The answer lies closer home than what most e-tailers believe.

Take, for instance, the infamous Big Billion Day crash of last year or even the cases of e-tailer sites going down during peak hours which have been reported in recent days.

The common failing in all these incidents was the inability of the e-tailers to accurately estimate the load that was expected to be generated by the onslaught of online shoppers that had been eagerly waiting to click on the ‘buy’ button.

Who do you really pin the blame on in such cases — the IT department? The website hosting company? The internet service provider? Or quite simply the marketing team for not being able to make an accurate estimation?

Truth be told, absolutely no one can really nail it!

Like the weather or the Government, the internet is a complex, interconnected and difficult space to fully understand and control. Hence, online businesses need tools and planning to deal with the inherent challenges of the web and help to improve their performance and return on investment (ROI).

What if on sale day, your website is hit by one of the 3,000 internet outages taking place everyday?

One of the greatest threats to an IT executive in charge of internet assets is the possibility of an outage that could partially or severely disable normal business operations.
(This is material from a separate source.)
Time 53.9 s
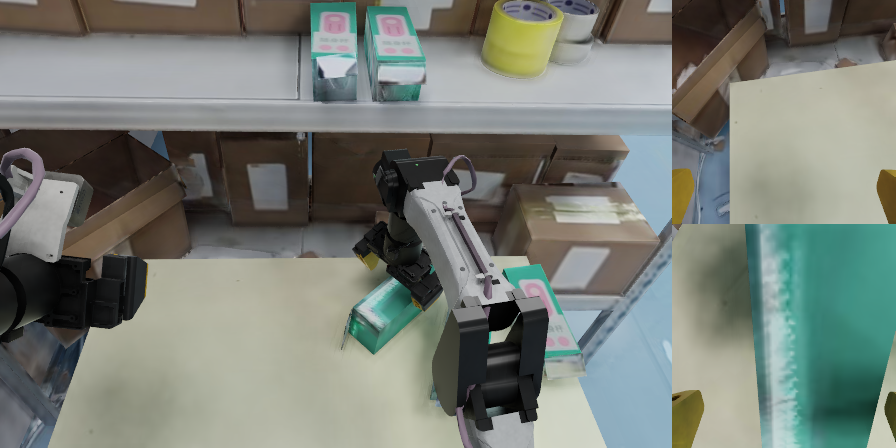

With more than 3,000 internet outages happening every day, redirects and hijacks on the rise and cloud providers, data centres and Internet Service Providers all susceptible to slowdowns and latencies, the question is not if your Internet infrastructure will experience outages and delays, but when.

And if your objective is to really plug this issue before it hits, you need to make a serious assessment of how prepared your website really is to deal with the online onslaught.
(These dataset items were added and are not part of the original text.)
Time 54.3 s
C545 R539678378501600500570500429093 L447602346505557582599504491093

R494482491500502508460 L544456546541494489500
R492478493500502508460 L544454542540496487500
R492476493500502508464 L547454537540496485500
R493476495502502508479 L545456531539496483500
First of all, e-tailers need to dynamically adapt to spikes in online traffic.

Over-provisioning infrastructure wastes valuable dollars, which is making retail companies leverage cloud solutions to use only the resources they need when they need it.

Peak times can be slow web load times if not planned for. What e-tailers need to do is to cost-efficiently plan for spikes by moving to cloud-based infrastructure.
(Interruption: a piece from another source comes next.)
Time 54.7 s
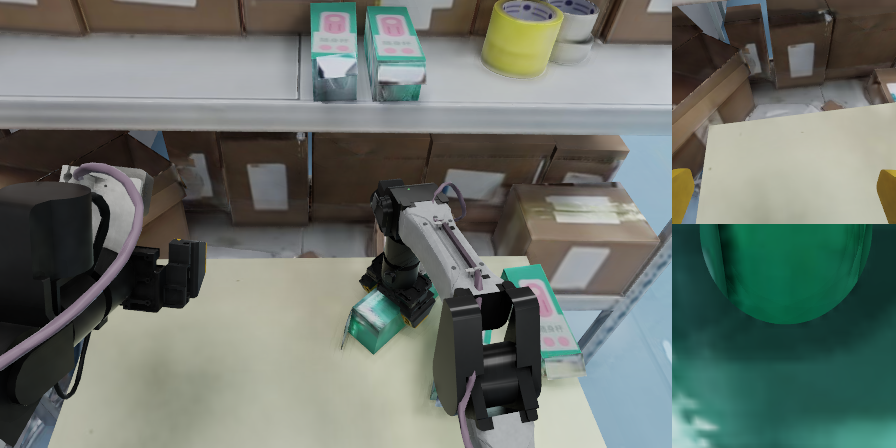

Second, personalisation for customer interaction is an important element. Being able to create an ‘identity graph’ of customer profiles, behaviours and preferences associated with those profiles can help with better targeting and provide the customer with what they want.

While much of this capability comes from the applications themselves, these assets need to be in the best locations for the best customer experience.

Third, security continues to be a concern area for online shoppers. A website’s performance significantly affects a consumer's trust in the company, negatively affecting a consumer’s lifetime value. Hence it’s essential for e-tailers to work with a partner that specialises in web performance and has security offerings that can ensure that web traffic doesn’t get hijacked, and routed through some other location before completing the requests.

 Then comes the matter of multiple vendor management — large retailers turn to big systems integrators to be the intermediary of multiple vendors. For smaller companies that do not have this luxury, the best practice to adopt would be to diversify its vendors for business continuity, however the management of so many vendors can be a burden making it essential to use performance tools that can help keep track of the vendor’s performance.

And finally, with e-tailers moving across platforms and some recently moving to the app-only channel, it’s important to have a seamless omni-channel strategy. While teams in charge of infrastructure may not have any control over the experience customers have at the brick-and-mortar stores, they do have control over the online customer experience. As per the Dyn survey quoted above, 85 per cent of consumers surveyed globally still cite clear differences in the kind of experiences they have when shopping in stores, online, and on their mobile devices.

In the end, like most fairy tales, e-tailers hope this one too will have a happy ending! But the journey for e-tailers in India has just started to get exciting. And as the story evolves, so will each one’s learnings and internet performance requirements as therein lies the answer to a long and happy customer relationship.